You are viewing a plain text version of this content. The canonical link for it is here.

Posted to solr-user@lucene.apache.org by Avi Steiner <as...@varonis.com> on 2017/05/01 06:34:31 UTC

BooleanQuery and WordDelimiterFilter

I have a question regarding the use of query parser and BooleanQuery.

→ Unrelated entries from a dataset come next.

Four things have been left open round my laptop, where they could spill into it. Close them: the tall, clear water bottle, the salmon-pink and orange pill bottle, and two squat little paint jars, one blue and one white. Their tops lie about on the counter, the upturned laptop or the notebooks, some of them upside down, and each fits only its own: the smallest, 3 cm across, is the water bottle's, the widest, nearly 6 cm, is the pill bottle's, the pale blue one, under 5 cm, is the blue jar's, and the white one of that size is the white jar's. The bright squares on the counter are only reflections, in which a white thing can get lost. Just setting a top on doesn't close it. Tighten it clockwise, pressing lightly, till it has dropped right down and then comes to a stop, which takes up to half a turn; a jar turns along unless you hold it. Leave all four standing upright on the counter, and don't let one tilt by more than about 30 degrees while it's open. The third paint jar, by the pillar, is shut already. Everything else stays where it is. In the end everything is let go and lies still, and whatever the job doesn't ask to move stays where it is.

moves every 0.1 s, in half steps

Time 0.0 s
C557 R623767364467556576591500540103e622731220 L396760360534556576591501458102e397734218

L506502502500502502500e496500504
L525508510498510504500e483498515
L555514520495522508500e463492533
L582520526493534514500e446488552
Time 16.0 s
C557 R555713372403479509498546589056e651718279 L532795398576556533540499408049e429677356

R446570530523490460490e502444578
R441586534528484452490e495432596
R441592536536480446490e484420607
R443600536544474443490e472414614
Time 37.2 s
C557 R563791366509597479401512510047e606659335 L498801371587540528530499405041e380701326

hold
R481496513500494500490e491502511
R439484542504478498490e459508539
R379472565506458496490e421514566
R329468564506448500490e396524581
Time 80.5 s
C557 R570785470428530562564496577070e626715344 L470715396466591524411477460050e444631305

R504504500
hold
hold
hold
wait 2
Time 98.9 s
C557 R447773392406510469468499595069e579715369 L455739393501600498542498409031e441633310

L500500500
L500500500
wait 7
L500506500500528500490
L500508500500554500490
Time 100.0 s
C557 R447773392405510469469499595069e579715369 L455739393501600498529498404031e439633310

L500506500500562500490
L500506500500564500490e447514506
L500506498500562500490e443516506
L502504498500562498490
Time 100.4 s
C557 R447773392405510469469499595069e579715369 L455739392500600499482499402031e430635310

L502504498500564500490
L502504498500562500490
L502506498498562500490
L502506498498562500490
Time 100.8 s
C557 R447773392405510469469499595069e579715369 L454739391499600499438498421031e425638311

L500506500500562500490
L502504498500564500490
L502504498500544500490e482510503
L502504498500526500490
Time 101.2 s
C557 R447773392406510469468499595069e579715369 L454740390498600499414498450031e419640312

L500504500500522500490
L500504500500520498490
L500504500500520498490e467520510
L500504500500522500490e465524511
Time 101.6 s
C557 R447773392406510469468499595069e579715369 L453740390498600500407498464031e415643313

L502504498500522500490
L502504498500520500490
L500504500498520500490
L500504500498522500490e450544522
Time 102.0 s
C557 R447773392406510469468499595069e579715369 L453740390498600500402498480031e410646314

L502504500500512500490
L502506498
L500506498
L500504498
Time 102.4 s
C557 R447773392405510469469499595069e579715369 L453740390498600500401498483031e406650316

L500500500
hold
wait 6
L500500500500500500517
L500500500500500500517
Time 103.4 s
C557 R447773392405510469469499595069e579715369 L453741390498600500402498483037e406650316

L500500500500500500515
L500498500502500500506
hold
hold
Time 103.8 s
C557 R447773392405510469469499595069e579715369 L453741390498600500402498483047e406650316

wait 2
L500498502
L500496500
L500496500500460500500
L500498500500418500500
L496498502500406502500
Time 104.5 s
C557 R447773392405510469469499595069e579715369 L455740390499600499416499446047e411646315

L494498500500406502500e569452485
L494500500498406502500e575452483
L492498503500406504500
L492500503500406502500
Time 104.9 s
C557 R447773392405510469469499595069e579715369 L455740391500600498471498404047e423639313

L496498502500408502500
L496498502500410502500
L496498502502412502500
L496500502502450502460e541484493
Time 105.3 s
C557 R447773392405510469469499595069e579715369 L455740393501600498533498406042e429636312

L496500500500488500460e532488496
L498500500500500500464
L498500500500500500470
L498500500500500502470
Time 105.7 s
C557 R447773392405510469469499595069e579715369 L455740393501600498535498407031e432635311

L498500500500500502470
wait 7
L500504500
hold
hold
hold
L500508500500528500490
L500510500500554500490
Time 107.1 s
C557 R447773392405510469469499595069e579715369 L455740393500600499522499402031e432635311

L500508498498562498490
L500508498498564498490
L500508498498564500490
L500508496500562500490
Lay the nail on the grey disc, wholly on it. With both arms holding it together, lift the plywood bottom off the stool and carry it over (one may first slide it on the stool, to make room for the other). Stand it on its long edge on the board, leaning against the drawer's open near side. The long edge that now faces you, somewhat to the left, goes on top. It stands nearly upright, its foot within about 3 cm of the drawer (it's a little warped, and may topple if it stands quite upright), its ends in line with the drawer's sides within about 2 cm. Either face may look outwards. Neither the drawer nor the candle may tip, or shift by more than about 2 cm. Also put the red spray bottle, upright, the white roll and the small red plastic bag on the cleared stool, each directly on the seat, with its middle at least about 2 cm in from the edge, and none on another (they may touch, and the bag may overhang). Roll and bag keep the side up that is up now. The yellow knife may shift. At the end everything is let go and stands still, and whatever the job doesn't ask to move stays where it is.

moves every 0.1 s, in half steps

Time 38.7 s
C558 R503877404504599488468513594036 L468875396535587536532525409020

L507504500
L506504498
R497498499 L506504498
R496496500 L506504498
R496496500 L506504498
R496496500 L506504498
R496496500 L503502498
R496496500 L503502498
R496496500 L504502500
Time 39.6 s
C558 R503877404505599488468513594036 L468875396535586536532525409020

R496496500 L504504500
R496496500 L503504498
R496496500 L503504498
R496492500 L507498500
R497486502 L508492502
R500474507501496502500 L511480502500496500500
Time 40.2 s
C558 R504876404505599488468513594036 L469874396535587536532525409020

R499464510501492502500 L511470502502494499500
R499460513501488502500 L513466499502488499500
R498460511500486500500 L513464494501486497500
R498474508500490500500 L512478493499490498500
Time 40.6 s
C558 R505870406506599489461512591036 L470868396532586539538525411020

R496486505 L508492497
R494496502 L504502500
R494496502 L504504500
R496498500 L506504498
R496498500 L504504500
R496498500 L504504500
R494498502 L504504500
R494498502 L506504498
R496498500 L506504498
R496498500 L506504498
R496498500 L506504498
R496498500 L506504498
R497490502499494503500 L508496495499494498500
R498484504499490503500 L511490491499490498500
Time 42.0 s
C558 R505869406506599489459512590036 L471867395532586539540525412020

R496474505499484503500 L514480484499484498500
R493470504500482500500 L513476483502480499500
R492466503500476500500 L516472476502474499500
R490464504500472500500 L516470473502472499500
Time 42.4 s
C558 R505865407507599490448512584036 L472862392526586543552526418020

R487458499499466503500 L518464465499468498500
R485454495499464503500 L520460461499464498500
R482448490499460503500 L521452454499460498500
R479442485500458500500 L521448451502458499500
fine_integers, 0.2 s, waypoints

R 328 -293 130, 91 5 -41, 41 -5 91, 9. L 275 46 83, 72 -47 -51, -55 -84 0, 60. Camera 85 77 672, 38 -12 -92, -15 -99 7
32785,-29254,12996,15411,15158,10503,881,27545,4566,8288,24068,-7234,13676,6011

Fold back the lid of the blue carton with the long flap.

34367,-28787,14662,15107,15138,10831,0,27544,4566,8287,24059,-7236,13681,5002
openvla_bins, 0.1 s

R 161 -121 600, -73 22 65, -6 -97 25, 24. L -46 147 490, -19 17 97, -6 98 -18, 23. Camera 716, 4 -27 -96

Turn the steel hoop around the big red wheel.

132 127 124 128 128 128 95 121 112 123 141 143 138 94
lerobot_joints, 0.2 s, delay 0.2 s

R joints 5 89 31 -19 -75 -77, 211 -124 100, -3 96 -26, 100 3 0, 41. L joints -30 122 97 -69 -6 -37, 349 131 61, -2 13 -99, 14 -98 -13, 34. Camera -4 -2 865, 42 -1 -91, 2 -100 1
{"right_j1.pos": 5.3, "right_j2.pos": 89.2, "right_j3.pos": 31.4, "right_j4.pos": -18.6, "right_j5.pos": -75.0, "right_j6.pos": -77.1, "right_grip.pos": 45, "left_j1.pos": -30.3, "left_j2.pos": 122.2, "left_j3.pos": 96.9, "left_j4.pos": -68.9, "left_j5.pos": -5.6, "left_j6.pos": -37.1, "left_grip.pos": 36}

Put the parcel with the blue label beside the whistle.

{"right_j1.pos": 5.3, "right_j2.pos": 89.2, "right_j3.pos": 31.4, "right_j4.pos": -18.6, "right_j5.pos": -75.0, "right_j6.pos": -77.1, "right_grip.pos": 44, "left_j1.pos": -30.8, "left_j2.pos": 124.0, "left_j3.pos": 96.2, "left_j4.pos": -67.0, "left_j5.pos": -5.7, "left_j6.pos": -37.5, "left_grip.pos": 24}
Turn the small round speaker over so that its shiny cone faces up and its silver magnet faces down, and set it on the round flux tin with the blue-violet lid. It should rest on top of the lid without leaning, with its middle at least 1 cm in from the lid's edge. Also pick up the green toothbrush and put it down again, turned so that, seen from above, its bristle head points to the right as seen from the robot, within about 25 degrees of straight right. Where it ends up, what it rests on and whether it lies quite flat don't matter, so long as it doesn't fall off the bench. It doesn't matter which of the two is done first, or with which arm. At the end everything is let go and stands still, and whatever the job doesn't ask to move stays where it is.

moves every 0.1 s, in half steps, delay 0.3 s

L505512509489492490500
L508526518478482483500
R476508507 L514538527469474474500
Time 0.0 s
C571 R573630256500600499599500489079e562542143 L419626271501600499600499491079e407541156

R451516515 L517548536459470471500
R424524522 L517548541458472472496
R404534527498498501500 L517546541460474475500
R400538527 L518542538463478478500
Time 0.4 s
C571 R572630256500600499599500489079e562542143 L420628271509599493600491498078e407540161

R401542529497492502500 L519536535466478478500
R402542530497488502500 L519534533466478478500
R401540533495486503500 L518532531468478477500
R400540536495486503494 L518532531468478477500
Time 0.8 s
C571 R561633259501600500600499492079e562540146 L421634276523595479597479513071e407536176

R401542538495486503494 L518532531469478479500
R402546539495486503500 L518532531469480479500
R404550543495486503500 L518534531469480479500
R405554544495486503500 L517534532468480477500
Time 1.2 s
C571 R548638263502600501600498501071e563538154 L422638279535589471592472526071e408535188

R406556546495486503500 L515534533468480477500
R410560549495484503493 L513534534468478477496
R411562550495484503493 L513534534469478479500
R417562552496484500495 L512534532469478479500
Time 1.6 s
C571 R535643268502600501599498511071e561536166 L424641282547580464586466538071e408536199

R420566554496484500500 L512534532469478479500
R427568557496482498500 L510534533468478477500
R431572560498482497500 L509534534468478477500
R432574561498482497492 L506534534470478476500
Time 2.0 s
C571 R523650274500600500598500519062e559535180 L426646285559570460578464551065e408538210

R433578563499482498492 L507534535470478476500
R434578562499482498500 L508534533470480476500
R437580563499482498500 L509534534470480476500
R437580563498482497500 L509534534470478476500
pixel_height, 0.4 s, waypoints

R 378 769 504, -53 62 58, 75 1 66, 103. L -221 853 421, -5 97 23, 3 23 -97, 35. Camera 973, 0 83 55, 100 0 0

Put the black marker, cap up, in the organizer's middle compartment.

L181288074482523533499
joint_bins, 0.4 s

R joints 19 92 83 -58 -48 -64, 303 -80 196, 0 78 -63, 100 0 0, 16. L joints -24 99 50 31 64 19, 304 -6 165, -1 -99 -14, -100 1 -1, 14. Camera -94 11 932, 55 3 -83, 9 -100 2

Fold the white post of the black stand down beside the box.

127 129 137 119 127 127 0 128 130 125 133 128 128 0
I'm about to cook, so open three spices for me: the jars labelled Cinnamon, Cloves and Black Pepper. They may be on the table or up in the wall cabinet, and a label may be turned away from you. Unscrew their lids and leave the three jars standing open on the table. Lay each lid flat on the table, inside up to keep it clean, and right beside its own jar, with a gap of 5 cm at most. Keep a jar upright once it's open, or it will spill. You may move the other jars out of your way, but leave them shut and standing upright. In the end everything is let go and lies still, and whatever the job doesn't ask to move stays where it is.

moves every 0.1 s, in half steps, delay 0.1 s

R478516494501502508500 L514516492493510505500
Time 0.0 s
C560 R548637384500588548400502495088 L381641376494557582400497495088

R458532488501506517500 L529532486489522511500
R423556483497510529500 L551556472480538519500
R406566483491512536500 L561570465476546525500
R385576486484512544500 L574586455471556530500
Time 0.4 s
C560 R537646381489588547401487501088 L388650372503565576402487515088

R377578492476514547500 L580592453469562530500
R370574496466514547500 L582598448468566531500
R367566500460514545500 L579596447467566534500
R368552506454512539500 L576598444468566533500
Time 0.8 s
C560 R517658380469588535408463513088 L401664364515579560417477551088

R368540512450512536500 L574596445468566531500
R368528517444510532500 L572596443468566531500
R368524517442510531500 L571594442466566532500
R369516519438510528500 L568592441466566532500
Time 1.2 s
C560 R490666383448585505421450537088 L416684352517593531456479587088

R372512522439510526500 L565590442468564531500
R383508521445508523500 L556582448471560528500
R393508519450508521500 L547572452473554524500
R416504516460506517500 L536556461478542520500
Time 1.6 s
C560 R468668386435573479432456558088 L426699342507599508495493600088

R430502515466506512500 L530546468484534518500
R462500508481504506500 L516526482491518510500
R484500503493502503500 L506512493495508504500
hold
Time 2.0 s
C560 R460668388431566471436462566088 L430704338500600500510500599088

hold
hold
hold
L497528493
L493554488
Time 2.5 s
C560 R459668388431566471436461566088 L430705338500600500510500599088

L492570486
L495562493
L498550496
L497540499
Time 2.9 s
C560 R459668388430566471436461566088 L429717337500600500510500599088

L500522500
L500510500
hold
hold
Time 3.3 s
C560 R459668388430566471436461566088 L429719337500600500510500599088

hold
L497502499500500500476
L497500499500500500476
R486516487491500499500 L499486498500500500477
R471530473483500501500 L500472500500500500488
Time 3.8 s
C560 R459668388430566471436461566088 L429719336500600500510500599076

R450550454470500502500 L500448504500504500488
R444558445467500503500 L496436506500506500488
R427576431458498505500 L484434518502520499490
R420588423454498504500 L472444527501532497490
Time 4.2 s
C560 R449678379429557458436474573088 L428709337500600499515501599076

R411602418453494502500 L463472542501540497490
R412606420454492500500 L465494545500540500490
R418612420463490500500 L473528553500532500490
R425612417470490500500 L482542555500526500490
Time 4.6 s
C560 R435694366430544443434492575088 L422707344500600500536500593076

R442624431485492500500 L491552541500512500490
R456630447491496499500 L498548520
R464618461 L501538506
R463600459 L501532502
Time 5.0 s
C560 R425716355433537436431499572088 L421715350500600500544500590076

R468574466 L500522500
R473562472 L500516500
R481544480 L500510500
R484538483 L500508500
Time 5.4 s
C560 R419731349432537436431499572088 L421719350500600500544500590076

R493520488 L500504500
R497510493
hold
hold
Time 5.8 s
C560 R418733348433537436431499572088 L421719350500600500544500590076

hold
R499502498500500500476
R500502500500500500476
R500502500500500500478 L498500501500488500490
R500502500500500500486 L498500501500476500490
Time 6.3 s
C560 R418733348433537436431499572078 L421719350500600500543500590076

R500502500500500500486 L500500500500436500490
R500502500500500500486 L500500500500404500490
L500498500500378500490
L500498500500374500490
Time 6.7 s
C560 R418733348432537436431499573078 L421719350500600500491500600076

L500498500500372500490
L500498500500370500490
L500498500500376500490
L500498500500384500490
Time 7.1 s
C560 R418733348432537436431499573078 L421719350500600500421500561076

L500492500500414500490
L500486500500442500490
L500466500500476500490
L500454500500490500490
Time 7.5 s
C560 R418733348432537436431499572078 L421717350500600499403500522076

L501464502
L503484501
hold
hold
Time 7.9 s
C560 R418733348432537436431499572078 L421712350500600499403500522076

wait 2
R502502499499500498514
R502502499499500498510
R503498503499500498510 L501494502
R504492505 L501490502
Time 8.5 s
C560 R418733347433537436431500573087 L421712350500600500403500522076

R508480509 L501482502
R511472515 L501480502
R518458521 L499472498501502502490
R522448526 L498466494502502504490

I have 3 documents indexed.
Doc1 contains the words huntman's and huntman
Doc2 contains the word huntman's
Doc3 contains the word huntman

When I search for huntman's I get Doc1 and Doc2
When I search for +huntman's I get Doc1, Doc2 and Doc3

As far as I understand, when I search for huntman's it should return documents with both huntman and huntman's (using WordDelimiterFilter)
I also know that plus sign means that the term must be in document and the absence of plus (or minus) sign means that the term may or may not be in document as explained here: https://lucidworks.com/2011/12/28/why-not-and-or-and-not/

So I don't understand the combination of these two properties.
I think I understand why +huntman's returns Doc3 as well, because it can be translated to +(huntman's OR huntman), which means: must be one of the following: huntman's or huntman.
But I don't understand why Doc3 is not returned by huntman's as well. Isn't it translated to huntman's OR huntman?

Thanks

Avi

________________________________
This email and any attachments thereto may contain private, confidential, and privileged material for the sole use of the intended recipient. Any review, copying, or distribution of this email (or any attachments thereto) by others is strictly prohibited. If you are not the intended recipient, please contact the sender immediately and permanently delete the original and any copies of this email and any attachments thereto.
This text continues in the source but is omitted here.